Researchers at the University of Cambridge have proposed a new way of tracking hedgehog habitats. Because the animals themselves are too small to be spotted by satellite, the team focused on blackberry bushes, where they usually find shelter and food.
Data from the European Space Agency’s (ESA) Sentinel satellites combined with machine learning algorithms were used for the analysis.
The developed model combines methods of logistic regression, nearest-neighbor classification, and the TESSERA system for processing satellite images.
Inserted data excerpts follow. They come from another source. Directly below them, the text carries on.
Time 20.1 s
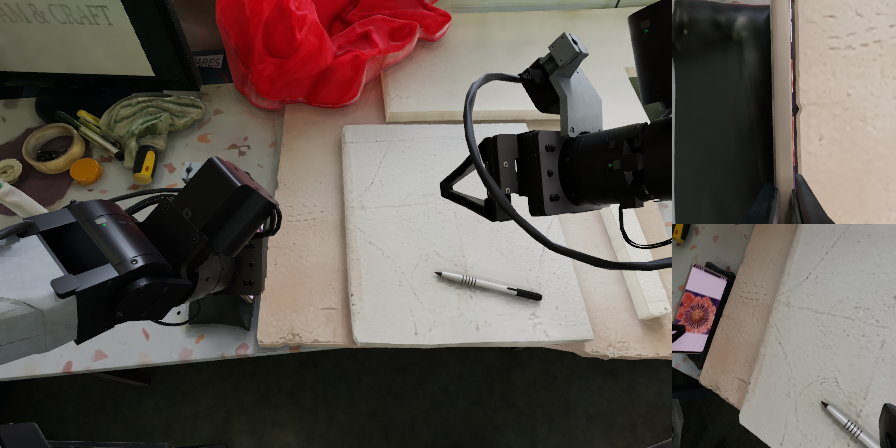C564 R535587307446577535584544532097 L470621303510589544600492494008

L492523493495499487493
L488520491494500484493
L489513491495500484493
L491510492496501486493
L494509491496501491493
Additionally, observational data from citizen scientists collected through the iNaturalist platform was taken into account.
According to the scientists, this hybrid approach allowed them to build a map of suspected hedgehog habitats across the UK.
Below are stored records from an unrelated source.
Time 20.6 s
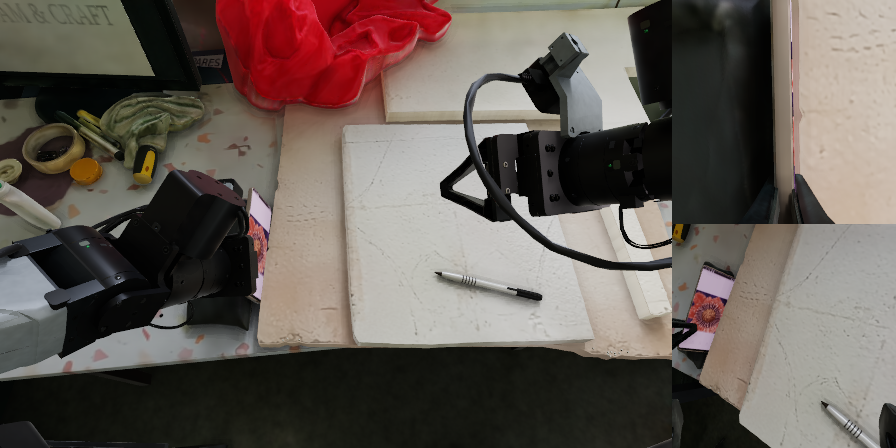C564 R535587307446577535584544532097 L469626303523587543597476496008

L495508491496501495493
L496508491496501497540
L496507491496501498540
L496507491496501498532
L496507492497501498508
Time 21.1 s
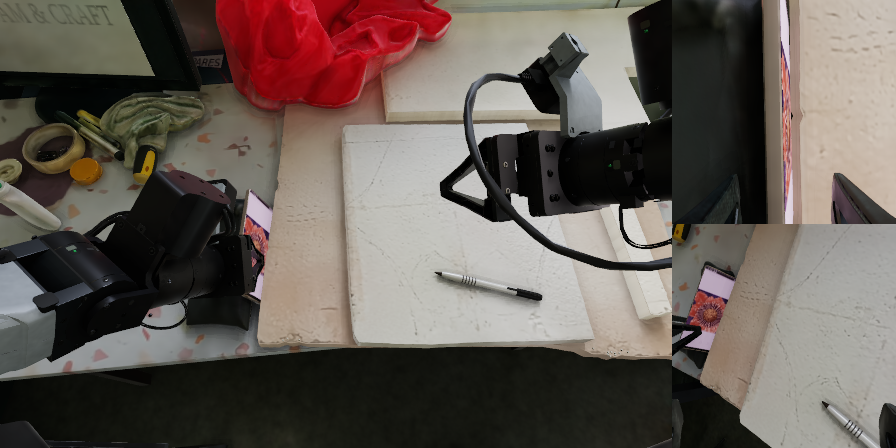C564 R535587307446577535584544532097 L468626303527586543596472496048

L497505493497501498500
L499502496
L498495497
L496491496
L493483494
To test the accuracy of the model, the researchers conducted field trials in Cambridge. They checked the AI’s predictions against real terrain and verified that the model reliably identified large open thickets. Smaller bushes under trees were worse, due to the limitations of satellite imagery.
Despite the fact that the project is still at an early stage, its potential is already evident, according to the authors of the study. Unlike time-consuming nighttime observations, satellite analytics can cover large areas simultaneously, making it useful for national conservation programs.
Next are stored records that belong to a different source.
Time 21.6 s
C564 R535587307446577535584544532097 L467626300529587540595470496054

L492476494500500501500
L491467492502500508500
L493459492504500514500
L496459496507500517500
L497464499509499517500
The scientists emphasize that this is still a proof of concept, and the model itself has not yet been fully peer-reviewed. Nevertheless, they plan to continue the research by expanding testing and developing an active learning system that can be used in the field via mobile devices.
University officials emphasized that the potential of the method goes far beyond hedgehog protection. Similar algorithms could be used to monitor invasive plants, agricultural pests or track changes in ecosystems.
The Cambridge project shows how relatively simple AI tools can solve the problems of biodiversity conservation and complement traditional methods of field research, experts believe.